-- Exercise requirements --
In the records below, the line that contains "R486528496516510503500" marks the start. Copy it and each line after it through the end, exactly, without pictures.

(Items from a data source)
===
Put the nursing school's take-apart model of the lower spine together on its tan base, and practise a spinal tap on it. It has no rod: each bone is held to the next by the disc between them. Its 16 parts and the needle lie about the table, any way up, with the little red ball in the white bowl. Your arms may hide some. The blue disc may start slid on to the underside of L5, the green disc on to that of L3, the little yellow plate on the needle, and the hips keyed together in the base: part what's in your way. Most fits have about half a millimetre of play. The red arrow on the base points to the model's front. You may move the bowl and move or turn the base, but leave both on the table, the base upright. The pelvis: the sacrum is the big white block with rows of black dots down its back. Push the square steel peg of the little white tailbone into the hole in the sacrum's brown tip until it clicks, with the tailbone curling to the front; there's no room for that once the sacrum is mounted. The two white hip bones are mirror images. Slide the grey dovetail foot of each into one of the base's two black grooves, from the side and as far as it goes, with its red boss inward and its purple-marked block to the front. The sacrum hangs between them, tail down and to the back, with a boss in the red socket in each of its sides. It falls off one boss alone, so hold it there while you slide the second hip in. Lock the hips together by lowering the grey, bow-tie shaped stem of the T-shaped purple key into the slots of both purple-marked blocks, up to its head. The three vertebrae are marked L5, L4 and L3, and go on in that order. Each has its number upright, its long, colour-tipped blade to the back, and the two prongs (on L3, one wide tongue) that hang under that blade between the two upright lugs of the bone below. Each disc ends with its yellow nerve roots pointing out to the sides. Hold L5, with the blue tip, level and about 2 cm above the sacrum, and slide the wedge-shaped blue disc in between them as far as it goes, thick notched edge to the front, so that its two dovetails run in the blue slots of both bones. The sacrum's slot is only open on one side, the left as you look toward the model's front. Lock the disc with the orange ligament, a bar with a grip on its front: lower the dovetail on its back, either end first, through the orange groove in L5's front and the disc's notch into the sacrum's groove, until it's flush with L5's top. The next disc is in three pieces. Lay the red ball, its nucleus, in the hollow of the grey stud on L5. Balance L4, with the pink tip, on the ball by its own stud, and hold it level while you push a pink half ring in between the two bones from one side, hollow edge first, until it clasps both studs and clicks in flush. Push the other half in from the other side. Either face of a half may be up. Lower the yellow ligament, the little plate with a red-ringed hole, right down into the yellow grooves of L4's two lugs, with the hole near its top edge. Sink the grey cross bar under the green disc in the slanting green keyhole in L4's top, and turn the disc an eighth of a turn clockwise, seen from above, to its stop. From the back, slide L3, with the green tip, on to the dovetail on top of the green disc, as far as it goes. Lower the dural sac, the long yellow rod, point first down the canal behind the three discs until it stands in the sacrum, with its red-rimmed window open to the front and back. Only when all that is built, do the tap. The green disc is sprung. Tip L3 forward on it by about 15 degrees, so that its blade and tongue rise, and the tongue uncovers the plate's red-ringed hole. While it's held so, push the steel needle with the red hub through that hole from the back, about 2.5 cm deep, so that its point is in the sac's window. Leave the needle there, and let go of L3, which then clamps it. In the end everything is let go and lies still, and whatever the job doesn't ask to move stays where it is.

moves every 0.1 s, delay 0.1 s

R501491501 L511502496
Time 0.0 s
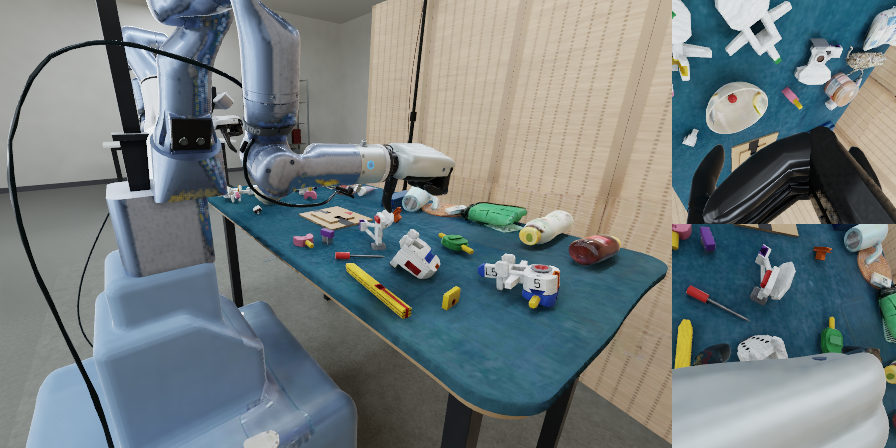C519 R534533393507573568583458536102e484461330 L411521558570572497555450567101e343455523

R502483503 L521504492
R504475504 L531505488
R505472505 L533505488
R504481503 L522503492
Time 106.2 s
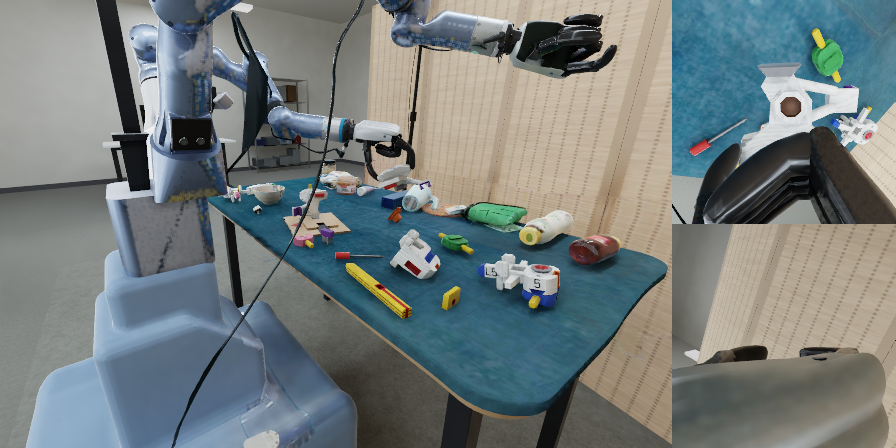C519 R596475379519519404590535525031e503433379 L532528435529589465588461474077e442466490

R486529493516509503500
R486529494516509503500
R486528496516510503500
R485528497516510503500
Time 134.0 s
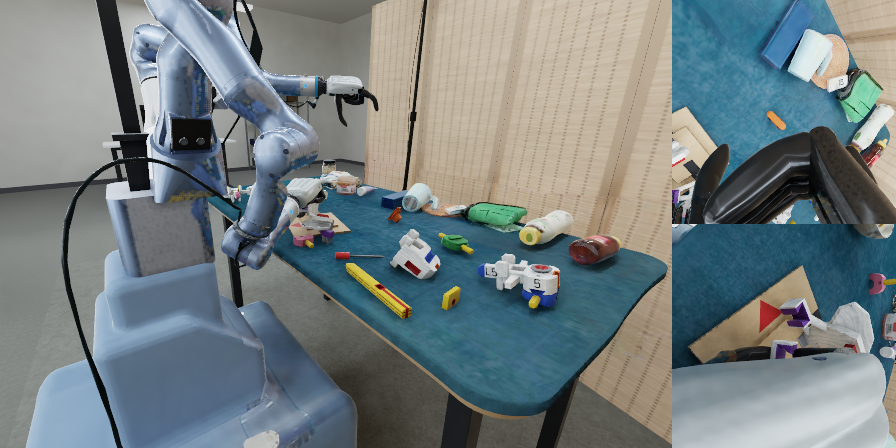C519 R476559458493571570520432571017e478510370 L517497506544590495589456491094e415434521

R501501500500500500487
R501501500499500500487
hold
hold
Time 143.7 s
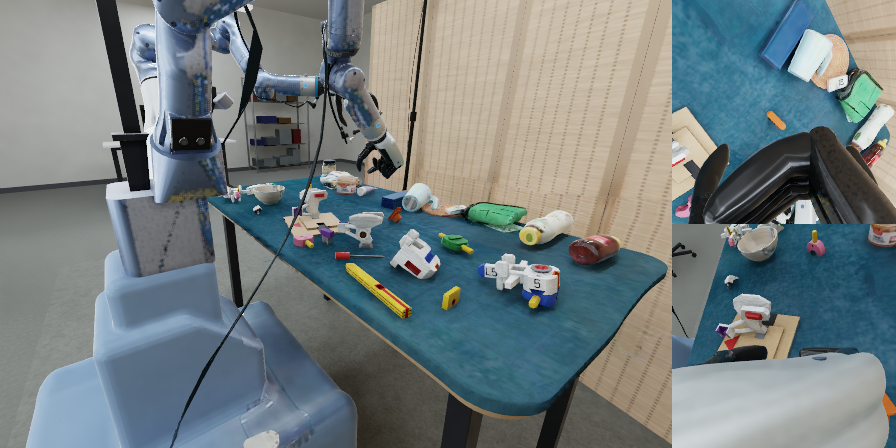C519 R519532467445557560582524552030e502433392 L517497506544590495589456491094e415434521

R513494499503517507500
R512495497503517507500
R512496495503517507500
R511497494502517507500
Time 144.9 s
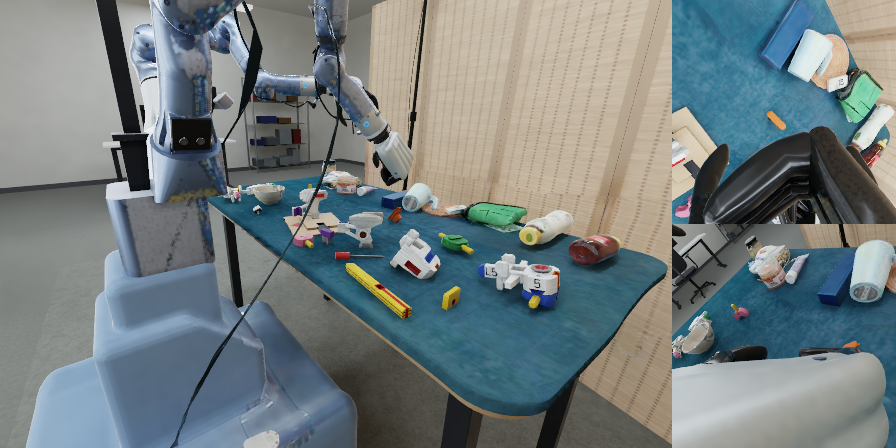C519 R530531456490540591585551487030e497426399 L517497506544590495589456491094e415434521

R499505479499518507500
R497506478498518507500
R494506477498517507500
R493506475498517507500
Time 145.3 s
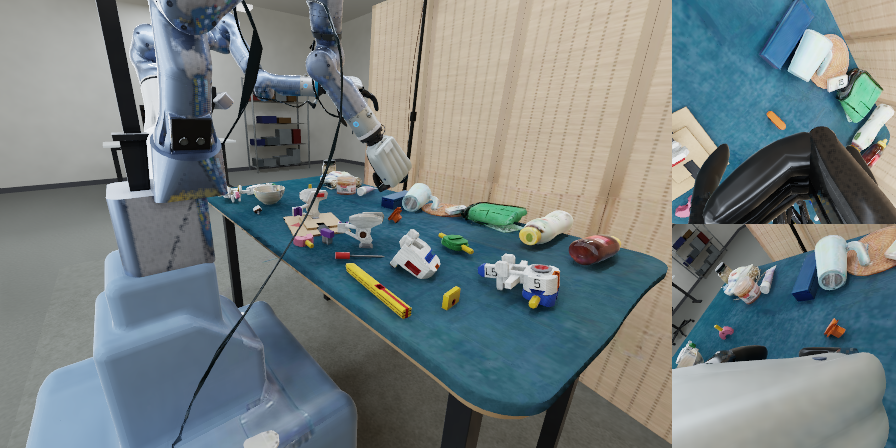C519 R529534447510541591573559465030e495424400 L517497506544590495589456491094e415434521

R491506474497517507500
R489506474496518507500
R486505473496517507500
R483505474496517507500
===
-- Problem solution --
R486528496516510503500
R485528497516510503500
Time 134.0 s
C519 R476559458493571570520432571017e478510370 L517497506544590495589456491094e415434521

R501501500500500500487
R501501500499500500487
hold
hold
Time 143.7 s
C519 R519532467445557560582524552030e502433392 L517497506544590495589456491094e415434521

R513494499503517507500
R512495497503517507500
R512496495503517507500
R511497494502517507500
Time 144.9 s
C519 R530531456490540591585551487030e497426399 L517497506544590495589456491094e415434521

R499505479499518507500
R497506478498518507500
R494506477498517507500
R493506475498517507500
Time 145.3 s
C519 R529534447510541591573559465030e495424400 L517497506544590495589456491094e415434521

R491506474497517507500
R489506474496518507500
R486505473496517507500
R483505474496517507500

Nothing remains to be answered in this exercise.